014: Diabetes-Related Extremity Amputation Depression & Distress (DREADD)
Submission Category: Clinical ResearchSubmission Category: Clinical Research
Submitter and Primary Author: Brandon Brooks, DPM, MPH
Co-Author(s): Levi M. Brooks, Allison S. Arp, MS, Bradley M. Brooks, DO, Cyaandi R. Dove, DPM, Lee C. Rogers, DPM, Rosemay Michel, DPM, Valentina Clinton, BS, Jonathan Labovitz, DPM, David G. Armstrong, DPM, MD, PhD
Introduction
Of the roughly thirty-eight million people with diagnosed Type 2 Diabetes Mellitus (T2DM) in the US, up to 34% will develop a diabetic foot ulcer at some point, up to 50% of those who develop an ulcer will experience recurrent ulcers, and approximately 18% of patients with a diabetic foot ulcer will undergo lower-limb amputation (LLA). Given that depression in the diabetic population is associated with non-compliance, poor diet, and increased “no-shows,” we aimed to determine if depressive symptoms change following a minor amputation.
Methods
Our outcome of interest was Patient Health Questionnaire-9 (PHQ-9) scores; the PHQ-9 is commonly used to screen for clinical depression. We conducted a mixed methods study consisting of semi-structed interviews (n=16; table 1) and a retrospective cohort (n=20) of patients with T2DM who underwent a non-traumatic, minor amputation of a single toe (partial or total). PHQ-9 scores were obtained before and after surgery and these scores had to be within 30 days of each other.
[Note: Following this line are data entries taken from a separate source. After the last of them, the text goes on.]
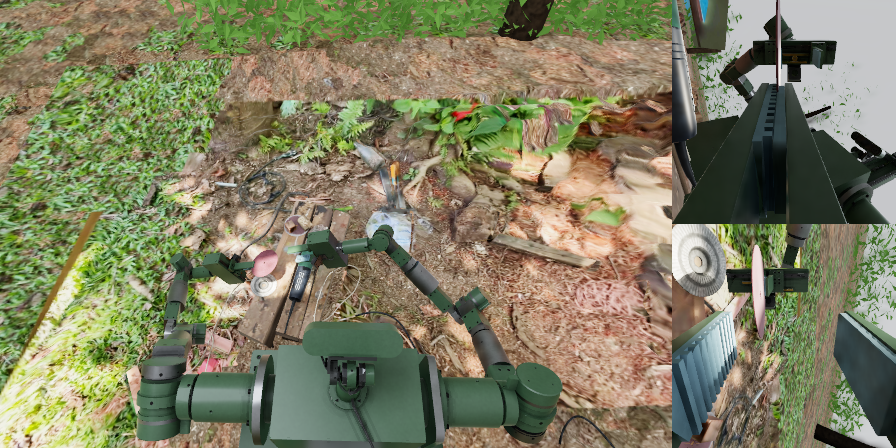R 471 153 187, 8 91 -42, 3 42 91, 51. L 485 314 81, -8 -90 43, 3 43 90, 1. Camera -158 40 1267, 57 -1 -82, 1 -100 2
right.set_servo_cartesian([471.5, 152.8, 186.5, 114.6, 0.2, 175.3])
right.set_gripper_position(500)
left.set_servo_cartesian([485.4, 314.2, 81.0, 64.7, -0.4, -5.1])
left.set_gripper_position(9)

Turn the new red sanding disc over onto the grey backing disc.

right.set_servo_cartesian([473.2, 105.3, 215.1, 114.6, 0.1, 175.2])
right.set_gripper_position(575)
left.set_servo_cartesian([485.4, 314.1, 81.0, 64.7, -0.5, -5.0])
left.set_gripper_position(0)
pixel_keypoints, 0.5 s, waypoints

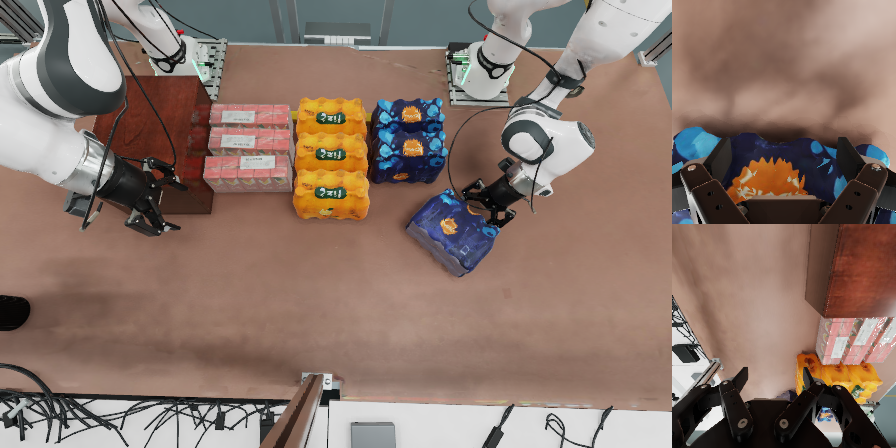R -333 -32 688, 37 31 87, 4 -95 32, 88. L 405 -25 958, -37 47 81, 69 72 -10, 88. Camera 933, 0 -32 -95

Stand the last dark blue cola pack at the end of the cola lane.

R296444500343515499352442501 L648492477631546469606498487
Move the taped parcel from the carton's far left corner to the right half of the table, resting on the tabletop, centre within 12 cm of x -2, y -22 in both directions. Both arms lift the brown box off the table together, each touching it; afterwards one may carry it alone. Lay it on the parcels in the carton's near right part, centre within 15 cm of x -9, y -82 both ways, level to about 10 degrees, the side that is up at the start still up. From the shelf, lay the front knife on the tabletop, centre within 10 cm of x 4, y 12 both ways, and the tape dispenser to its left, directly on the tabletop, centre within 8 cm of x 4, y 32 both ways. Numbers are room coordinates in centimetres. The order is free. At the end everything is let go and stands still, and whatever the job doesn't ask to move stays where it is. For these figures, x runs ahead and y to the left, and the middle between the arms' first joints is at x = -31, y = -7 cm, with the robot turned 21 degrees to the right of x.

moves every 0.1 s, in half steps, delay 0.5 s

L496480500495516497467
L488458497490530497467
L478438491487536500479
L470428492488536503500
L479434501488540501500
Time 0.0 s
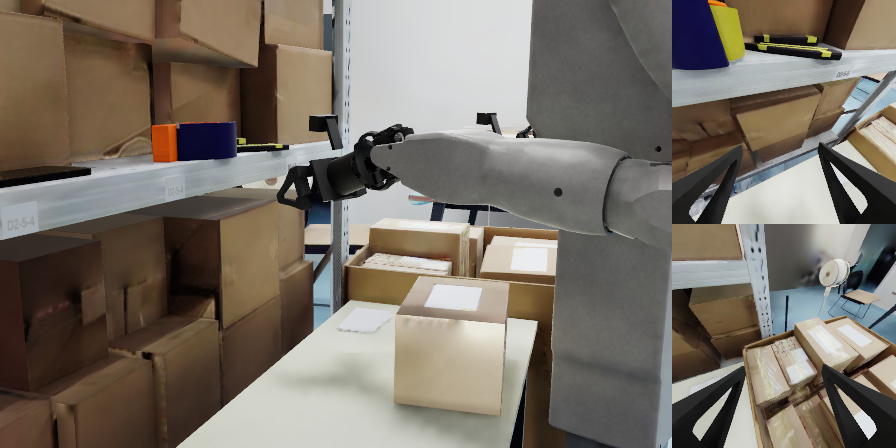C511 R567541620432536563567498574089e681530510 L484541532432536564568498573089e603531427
We utilized the Wilcoxon Matched Pairs Signed-Rank test to determine differences in the PHQ-9 scores prior to amputation and after amputation.
Results
Of the twenty patients in the retrospective cohort, 90% (18/20) had increased PHQ-9 scores within 30 days of amputation. The mean PHQ-9 scores were 3.65 and 12.35 before and after amputation (Figure 1), respectively (a difference of 8.7; p=0.0001). There were three major themes from the semi-structured interviews: depression, distress, and barriers to mental health care; non-traumatic amputations can be a traumatic experience for patients. We coined these results as Diabetes-Related Extremity Amputation Depression & Distress (DREADD).
Discussion
DREADD is a potentially dangerous complication of diabetes mellitus. Non-traumatic amputations can be a traumatic experience for patients. Surgeons should screen their patients with T2DM before and after any non-traumatic amputation and make the appropriate referral if necessary. Psychiatrists and other metal health clinicians should be included in multidisciplinary limb preservation teams.